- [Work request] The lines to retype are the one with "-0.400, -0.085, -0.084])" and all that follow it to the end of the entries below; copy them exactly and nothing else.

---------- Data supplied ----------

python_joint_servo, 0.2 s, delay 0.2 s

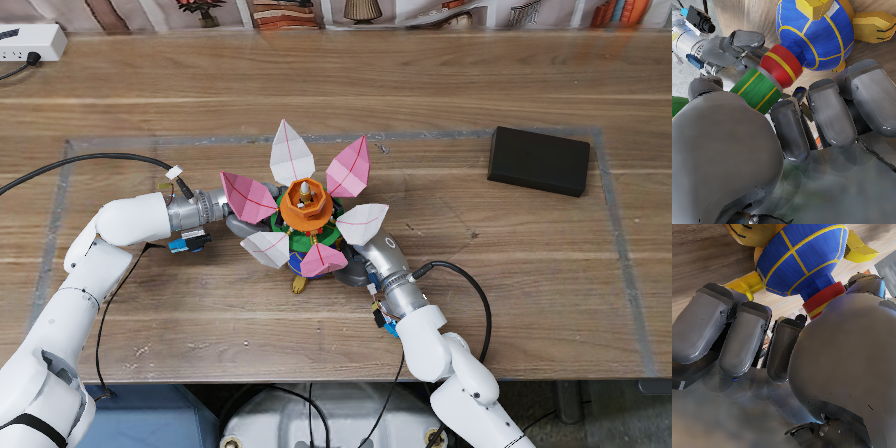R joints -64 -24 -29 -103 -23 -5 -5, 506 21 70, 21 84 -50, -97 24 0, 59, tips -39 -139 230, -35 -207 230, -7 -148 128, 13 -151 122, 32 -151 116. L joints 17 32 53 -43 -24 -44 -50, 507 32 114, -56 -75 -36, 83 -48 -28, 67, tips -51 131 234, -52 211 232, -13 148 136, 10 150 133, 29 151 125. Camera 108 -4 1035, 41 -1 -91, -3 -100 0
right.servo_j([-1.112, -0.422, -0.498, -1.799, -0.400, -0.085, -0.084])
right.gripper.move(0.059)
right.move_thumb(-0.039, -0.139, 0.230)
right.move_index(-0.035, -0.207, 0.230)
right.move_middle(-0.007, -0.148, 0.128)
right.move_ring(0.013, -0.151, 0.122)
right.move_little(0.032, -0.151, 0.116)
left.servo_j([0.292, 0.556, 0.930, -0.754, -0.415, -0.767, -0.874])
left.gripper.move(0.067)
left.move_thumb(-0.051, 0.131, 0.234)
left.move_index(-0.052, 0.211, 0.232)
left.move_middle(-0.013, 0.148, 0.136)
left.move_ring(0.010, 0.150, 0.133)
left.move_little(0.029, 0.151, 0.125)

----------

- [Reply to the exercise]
right.servo_j([-1.112, -0.422, -0.498, -1.799, -0.400, -0.085, -0.084])
right.gripper.move(0.059)
right.move_thumb(-0.039, -0.139, 0.230)
right.move_index(-0.035, -0.207, 0.230)
right.move_middle(-0.007, -0.148, 0.128)
right.move_ring(0.013, -0.151, 0.122)
right.move_little(0.032, -0.151, 0.116)
left.servo_j([0.292, 0.556, 0.930, -0.754, -0.415, -0.767, -0.874])
left.gripper.move(0.067)
left.move_thumb(-0.051, 0.131, 0.234)
left.move_index(-0.052, 0.211, 0.232)
left.move_middle(-0.013, 0.148, 0.136)
left.move_ring(0.010, 0.150, 0.133)
left.move_little(0.029, 0.151, 0.125)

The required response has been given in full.